Heuristics are executed on the system being observed so there may be an increased compute (CPU and memory) overhead.
When aggregating, segmentation of data is limited.
Data is lost and so rare events may not be recorded.

The point on segmentation of data is worth expanding upon. Lets consider a user making a request from their browser to a backend service. The request is tagged on the web server with a unique identifier. The APM agent then tags this request with the user identifier, browser, location etc. Each of these tags allows the tracing data to be viewed along a different dimension. If we want aggregation to result in reduced bandwidth utilisation we must aggregate on the client which in turn increases the compute overhead on the client. To limit this, you limit the amount of segmentation of the metrics data.

Limiting the segmentation of data is ok if we are creating operational dashboards from this data but becomes limiting when creating business dashboards. I’m not in any way saying this is a bad thing but that it is a trade off.

When collecting all available metrics:

The infrastructure requirements for network and storage are increased.
Overhead on the system being observed is limited to the overhead imposed by transporting the data.
All data is captured and available for extensive analytics external to the system being observed.
All data is captured so even rare event are recorded.

Adaptive Thresholds

We spoke about how automatic entry and exit detection reduces the operational overhead (or TCO in sales speak) of owning and managing a monitoring solution. One of the other duties that go along with deploying monitoring solutions is setting the high and low water marks for alerting. This can be arduous when the system topology or behaviour is changing rapidly.

Some of today’s solutions attempt to take the overhead of setting thresholds away by using heuristics on historical data. The success or otherwise of this approach is therefore based on both the quality of the heuristics and data. It could be argued that it is always better for a human to set these levels as they can have better knowledge of the system and its behaviours. It can also be argued that in reality humans are time poor and often just set watermarks to so arbitrary level that ‘seams reasonable’.
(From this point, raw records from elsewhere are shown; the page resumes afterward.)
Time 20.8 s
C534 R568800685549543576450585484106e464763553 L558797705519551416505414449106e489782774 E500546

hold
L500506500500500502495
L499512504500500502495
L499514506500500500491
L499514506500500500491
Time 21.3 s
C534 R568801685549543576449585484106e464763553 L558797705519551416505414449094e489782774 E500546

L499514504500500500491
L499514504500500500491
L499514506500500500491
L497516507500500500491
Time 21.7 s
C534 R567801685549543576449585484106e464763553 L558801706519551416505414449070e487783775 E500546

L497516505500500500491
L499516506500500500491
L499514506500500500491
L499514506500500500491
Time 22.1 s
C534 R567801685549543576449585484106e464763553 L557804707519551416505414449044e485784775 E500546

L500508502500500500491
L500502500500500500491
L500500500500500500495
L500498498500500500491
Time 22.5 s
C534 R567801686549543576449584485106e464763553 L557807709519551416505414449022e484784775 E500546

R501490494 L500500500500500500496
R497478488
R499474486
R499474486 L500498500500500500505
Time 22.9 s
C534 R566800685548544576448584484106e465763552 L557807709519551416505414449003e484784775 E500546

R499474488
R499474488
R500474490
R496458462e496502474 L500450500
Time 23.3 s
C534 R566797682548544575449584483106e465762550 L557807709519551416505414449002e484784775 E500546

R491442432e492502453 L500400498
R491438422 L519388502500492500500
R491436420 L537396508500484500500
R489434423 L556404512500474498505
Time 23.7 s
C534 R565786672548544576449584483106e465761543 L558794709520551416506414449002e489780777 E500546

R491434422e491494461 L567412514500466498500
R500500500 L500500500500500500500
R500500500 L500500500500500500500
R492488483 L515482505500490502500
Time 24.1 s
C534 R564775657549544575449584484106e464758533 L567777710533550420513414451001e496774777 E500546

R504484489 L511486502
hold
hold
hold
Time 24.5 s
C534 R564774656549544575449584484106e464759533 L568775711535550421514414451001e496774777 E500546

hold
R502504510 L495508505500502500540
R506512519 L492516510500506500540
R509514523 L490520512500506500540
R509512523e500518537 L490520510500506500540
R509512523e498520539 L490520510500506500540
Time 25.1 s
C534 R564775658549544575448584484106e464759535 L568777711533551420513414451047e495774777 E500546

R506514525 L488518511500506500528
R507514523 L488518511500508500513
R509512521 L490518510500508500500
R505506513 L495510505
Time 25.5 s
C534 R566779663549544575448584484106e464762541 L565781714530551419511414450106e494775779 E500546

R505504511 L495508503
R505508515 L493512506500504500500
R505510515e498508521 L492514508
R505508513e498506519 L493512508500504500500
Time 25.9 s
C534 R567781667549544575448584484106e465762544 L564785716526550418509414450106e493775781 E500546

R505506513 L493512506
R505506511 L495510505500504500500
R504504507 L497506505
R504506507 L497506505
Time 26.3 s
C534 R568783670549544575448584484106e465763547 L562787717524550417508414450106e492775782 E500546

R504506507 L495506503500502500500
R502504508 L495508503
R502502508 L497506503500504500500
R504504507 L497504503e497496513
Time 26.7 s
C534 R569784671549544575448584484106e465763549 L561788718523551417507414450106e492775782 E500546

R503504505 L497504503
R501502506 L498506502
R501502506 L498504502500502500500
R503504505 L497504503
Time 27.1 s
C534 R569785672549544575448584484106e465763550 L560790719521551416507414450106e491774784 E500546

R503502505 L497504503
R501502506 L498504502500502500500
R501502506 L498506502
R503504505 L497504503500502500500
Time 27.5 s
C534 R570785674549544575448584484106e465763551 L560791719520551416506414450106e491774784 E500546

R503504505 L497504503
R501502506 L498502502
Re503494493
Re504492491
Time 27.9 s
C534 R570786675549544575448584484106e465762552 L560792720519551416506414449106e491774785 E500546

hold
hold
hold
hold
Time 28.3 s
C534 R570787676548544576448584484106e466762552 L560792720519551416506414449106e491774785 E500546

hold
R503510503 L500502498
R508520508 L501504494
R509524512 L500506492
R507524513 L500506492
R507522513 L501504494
Personally, I would like to be able to set the baseline watermarks using heuristics and manually adjust where necessary. With this approach I don’t have arbitrary settings that ‘seem reasonable’ but I’m also facilitated in changing watermarks when I have more insight than the heuristics and data could possible have.

Auto-Scaling Trigger

I’ve seen auto scaling become increasingly prevalent in both public and private cloud environments (see IaaS: Making a Case for Infrastructure as a Service. Ordinarily auto scaling is triggered by infrastructure metrics like CPU and memory.

How much better would it be to base scaling triggers on the response time or throughput of the service rather than the behaviour of the infrastructure it resides upon. It is certainly a lot more intuitive if I am setting watermarks manually. If I tell you that at the 99th percentile a user receives a response in 100ms then that is quite meaningful without any knowledge of the system. If I tell you that the CPU is at 55% then it is a lot less meaningful. The CPU might be burning cycles in an event loop providing good, adequate or poor response times to the user.

Application Monitoring in the Future

The main thing that I would like to see in APM tools in the future is that they incorporate log aggregation capabilities.

Log Aggregation

If you have implemented APM and log aggregation tooling you’ll know that the infrastructure required by both is remarkably similar. There is typically an agent responsible for streaming data to some form of intermediary. There is then some for of analytics platform as well as a portal that allows you to manage all that goodness. Why or why can’t they be the same thing (I fear someone will actually answer this!)?

Here is a challenge to APM vendors: I often hear Splunk being proposed as a solution for distributed tracing and application monitoring. I’d like to see you get into the log aggregation space because I don’t want to deploy two similar infrastructures that allow me to export runtime data from my applications.